In San Francisco, 64.35% of household income is used toward mortgage payments and property taxes, according to the report. That’s compared to the least affordable city, New York, where 84.03% of income is spent on homeownership. Miami is next at 83.18%, followed by Los Angeles at 81.18% and Newark, N.J., at 80.18%.

Long Beach and Hialeah, in Florida’s Miami-Dade County, were each up one spot this month, ranking as the fifth and sixth least-affordable cities with 65.49% and 64.4% of income spent on homeownership, respectively.

But Shane Lee, a data scientist with RealtyHop, explained that this doesn’t mean San Francisco’s homes are any less expensive — it still has the highest average home price, according to RealtyHop’s data.

“San Francisco was expensive and is still expensive today,” Lee said — but its median income, which RealtyHop pulled from the U.S. census, is higher than the cities that outrank it on the most unaffordable list — though the Bay Area continues to struggle with severe income inequality.
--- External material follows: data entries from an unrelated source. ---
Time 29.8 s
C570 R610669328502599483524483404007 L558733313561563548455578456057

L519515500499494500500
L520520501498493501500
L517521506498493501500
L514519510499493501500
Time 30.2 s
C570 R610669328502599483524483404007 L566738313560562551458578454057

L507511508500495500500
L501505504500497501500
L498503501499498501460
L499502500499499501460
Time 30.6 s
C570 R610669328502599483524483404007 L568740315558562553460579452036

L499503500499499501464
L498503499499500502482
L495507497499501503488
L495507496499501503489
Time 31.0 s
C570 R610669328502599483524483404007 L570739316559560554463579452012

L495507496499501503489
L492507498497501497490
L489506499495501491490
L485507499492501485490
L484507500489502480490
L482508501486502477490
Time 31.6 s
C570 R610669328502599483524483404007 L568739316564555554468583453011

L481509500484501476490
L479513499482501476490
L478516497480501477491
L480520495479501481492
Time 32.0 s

Lee added that the city moved down the list this month because its housing market isn’t growing quite as fast as some other metro areas, which are seeing home prices move up more quickly. Inflation is also worsening the problem, she said.
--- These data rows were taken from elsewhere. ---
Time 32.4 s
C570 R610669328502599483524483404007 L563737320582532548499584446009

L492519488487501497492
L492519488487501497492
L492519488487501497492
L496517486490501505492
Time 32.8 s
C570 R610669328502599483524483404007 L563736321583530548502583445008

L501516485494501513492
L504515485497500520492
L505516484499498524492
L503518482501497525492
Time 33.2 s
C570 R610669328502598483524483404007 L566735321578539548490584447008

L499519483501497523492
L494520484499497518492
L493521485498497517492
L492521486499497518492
Overall, she said, housing prices are on the rise, due to an increase in demand and a slowdown in building, especially in metro areas like San Francisco, New York, Los Angeles and Long Beach.
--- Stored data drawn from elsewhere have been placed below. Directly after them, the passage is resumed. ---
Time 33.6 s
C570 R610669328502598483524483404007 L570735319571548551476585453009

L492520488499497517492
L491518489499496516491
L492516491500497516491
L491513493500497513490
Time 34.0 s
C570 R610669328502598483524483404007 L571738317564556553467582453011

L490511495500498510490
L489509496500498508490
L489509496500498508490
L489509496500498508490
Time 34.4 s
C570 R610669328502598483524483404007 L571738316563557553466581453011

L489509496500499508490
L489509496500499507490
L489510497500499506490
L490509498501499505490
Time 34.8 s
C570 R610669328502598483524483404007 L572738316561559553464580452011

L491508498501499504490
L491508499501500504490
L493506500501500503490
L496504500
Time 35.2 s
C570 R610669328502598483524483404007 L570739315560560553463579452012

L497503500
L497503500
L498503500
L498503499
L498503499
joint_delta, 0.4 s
A Chronicle data analysis also found that most neighborhoods in San Francisco have seen sluggish or negative growth in home values over the latter half of the last decade, while the northern and eastern parts of the Bay Area have seen their home values increase faster in the past few years than earlier in the decade.

San Francisco’s rental market has also been slow to return to pre-pandemic levels, according to a Chronicle analysis, though experts say that the rental market has mostly returned to pre-pandemic seasonal behavior, and prices could soon catch up.

Wage growth in many metro areas is also slower than rises in housing prices, Lee said, which also drives homeownership out of reach for many people.

“It’s possible wage growth is not keeping up, so affordability will continue to be a problem,” she said. “Homes are still going to be unaffordable for the foreseeable future.”